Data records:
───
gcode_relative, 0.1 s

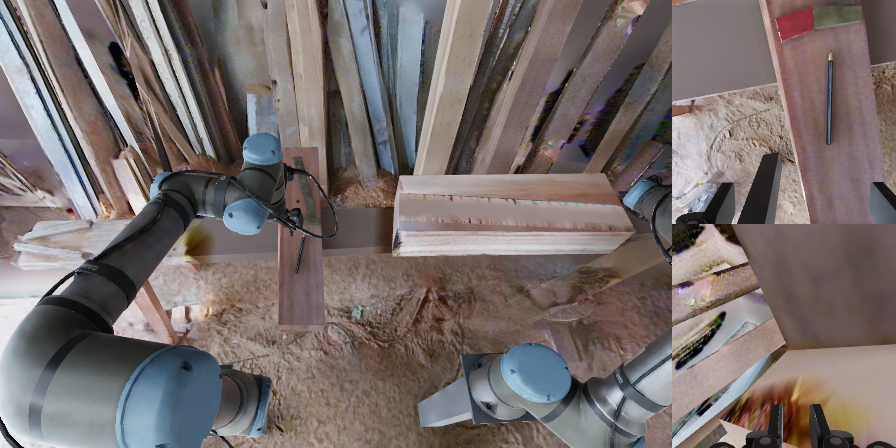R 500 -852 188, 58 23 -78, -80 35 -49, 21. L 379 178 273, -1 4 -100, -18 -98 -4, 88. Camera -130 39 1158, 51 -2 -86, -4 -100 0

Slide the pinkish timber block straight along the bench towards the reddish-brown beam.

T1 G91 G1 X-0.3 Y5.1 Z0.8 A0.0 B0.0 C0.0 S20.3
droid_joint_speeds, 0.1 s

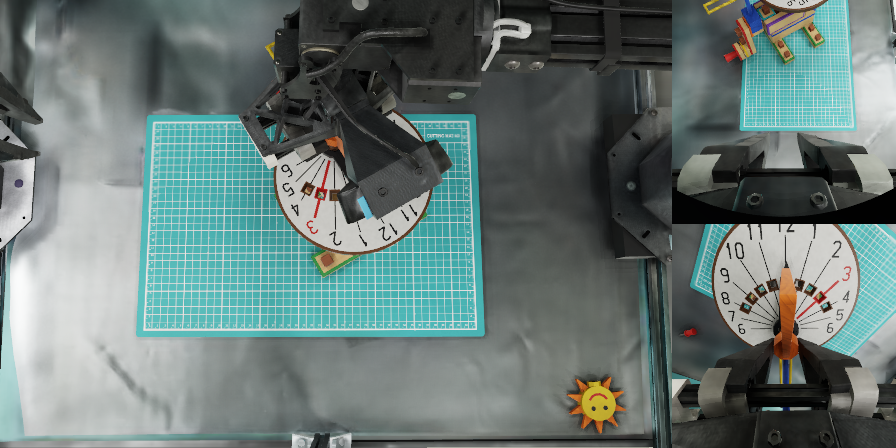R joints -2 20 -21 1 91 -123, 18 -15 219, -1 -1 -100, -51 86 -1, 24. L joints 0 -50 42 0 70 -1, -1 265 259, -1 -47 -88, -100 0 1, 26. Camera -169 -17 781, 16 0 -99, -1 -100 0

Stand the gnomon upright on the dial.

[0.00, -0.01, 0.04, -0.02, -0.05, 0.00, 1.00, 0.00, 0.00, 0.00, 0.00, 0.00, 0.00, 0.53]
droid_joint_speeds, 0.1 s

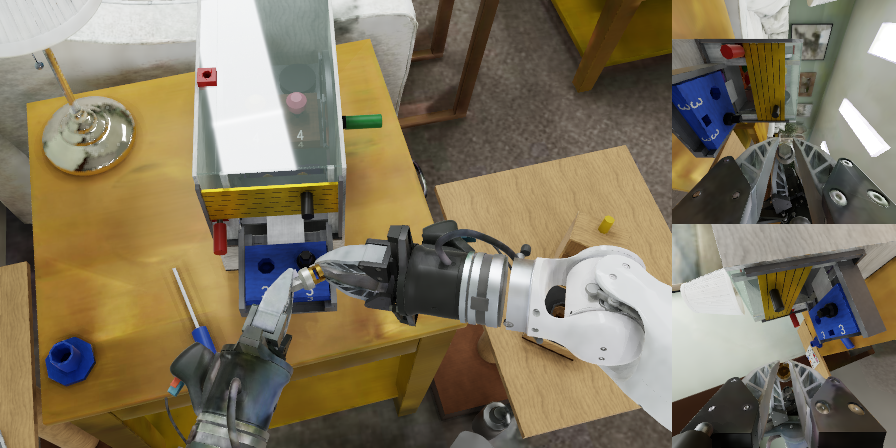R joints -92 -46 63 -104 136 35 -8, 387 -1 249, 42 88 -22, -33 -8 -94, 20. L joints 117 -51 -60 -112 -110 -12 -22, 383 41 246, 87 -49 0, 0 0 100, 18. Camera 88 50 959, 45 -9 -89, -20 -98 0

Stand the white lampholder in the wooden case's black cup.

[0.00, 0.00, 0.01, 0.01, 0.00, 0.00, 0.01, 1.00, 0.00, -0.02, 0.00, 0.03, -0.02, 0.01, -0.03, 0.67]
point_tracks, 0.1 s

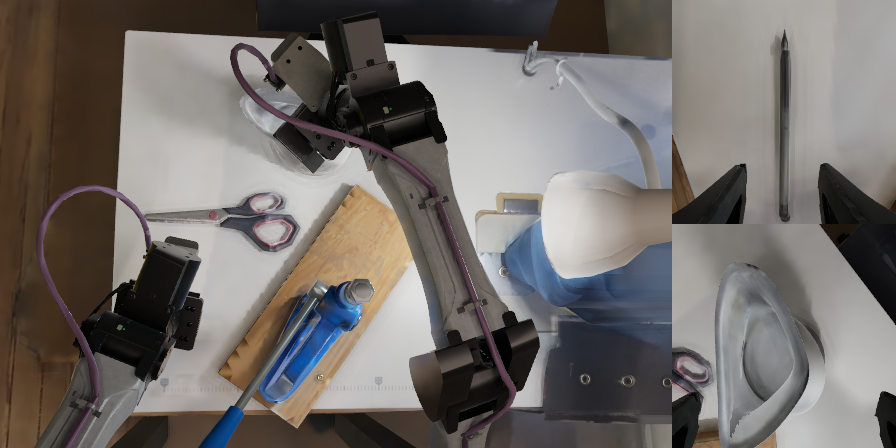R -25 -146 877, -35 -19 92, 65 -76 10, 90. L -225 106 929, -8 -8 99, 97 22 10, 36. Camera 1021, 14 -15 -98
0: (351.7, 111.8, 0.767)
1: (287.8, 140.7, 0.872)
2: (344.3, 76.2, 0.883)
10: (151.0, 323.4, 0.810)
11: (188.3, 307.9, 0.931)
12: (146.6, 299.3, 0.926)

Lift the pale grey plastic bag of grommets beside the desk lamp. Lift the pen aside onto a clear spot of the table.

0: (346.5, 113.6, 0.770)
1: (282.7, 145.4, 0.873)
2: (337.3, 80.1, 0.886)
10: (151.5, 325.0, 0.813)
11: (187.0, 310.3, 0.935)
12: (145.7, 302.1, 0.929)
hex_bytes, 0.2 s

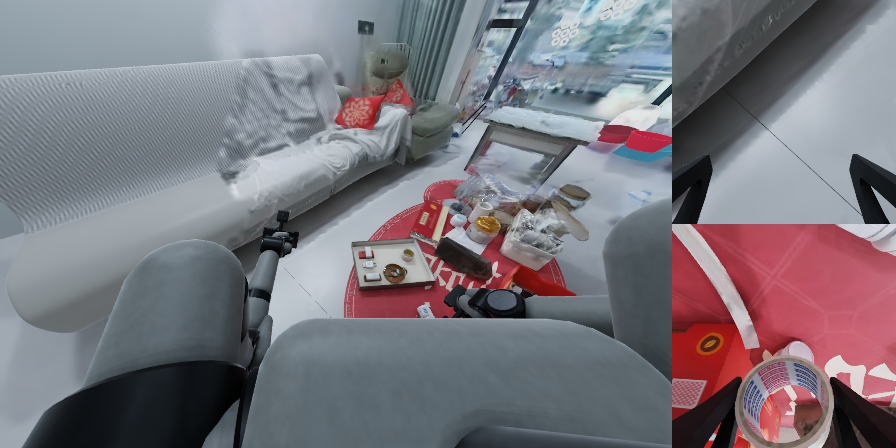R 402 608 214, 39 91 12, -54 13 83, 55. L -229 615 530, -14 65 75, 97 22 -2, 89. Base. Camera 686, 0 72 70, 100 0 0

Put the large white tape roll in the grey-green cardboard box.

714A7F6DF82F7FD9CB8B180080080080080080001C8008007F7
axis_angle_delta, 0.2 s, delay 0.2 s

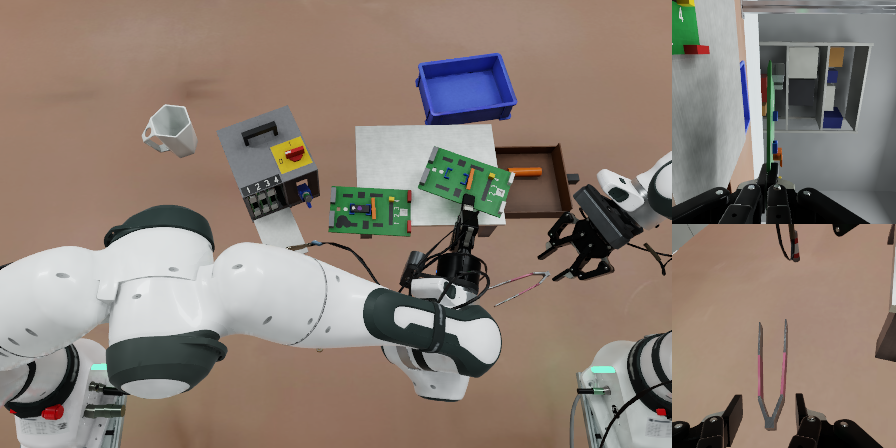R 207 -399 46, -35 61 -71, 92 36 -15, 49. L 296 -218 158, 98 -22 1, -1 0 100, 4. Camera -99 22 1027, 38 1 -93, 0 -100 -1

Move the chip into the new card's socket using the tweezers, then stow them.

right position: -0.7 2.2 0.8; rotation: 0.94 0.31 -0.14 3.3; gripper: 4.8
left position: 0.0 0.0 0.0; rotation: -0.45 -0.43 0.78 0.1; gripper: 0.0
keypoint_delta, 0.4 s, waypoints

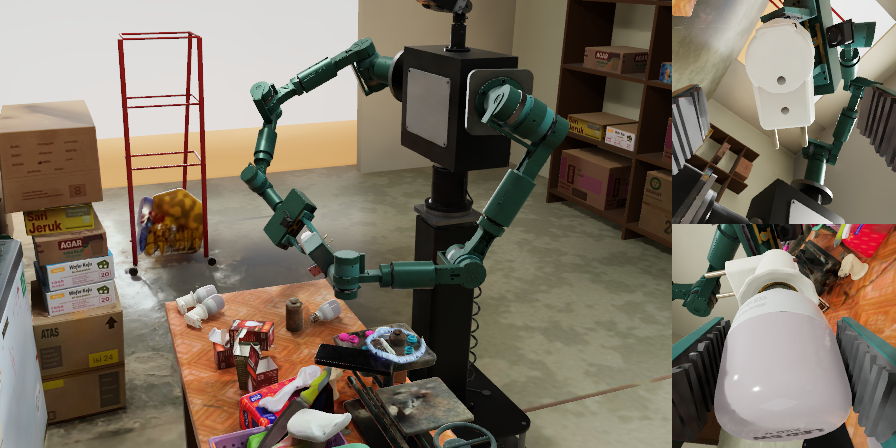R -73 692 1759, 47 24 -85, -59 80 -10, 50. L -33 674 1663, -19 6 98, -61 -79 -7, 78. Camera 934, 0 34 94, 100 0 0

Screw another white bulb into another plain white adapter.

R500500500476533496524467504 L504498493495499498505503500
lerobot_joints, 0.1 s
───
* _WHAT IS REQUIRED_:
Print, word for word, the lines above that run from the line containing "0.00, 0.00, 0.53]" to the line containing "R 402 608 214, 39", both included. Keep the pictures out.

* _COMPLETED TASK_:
[0.00, -0.01, 0.04, -0.02, -0.05, 0.00, 1.00, 0.00, 0.00, 0.00, 0.00, 0.00, 0.00, 0.53]
droid_joint_speeds, 0.1 s

R joints -92 -46 63 -104 136 35 -8, 387 -1 249, 42 88 -22, -33 -8 -94, 20. L joints 117 -51 -60 -112 -110 -12 -22, 383 41 246, 87 -49 0, 0 0 100, 18. Camera 88 50 959, 45 -9 -89, -20 -98 0

Stand the white lampholder in the wooden case's black cup.

[0.00, 0.00, 0.01, 0.01, 0.00, 0.00, 0.01, 1.00, 0.00, -0.02, 0.00, 0.03, -0.02, 0.01, -0.03, 0.67]
point_tracks, 0.1 s

R -25 -146 877, -35 -19 92, 65 -76 10, 90. L -225 106 929, -8 -8 99, 97 22 10, 36. Camera 1021, 14 -15 -98
0: (351.7, 111.8, 0.767)
1: (287.8, 140.7, 0.872)
2: (344.3, 76.2, 0.883)
10: (151.0, 323.4, 0.810)
11: (188.3, 307.9, 0.931)
12: (146.6, 299.3, 0.926)

Lift the pale grey plastic bag of grommets beside the desk lamp. Lift the pen aside onto a clear spot of the table.

0: (346.5, 113.6, 0.770)
1: (282.7, 145.4, 0.873)
2: (337.3, 80.1, 0.886)
10: (151.5, 325.0, 0.813)
11: (187.0, 310.3, 0.935)
12: (145.7, 302.1, 0.929)
hex_bytes, 0.2 s

R 402 608 214, 39 91 12, -54 13 83, 55. L -229 615 530, -14 65 75, 97 22 -2, 89. Base. Camera 686, 0 72 70, 100 0 0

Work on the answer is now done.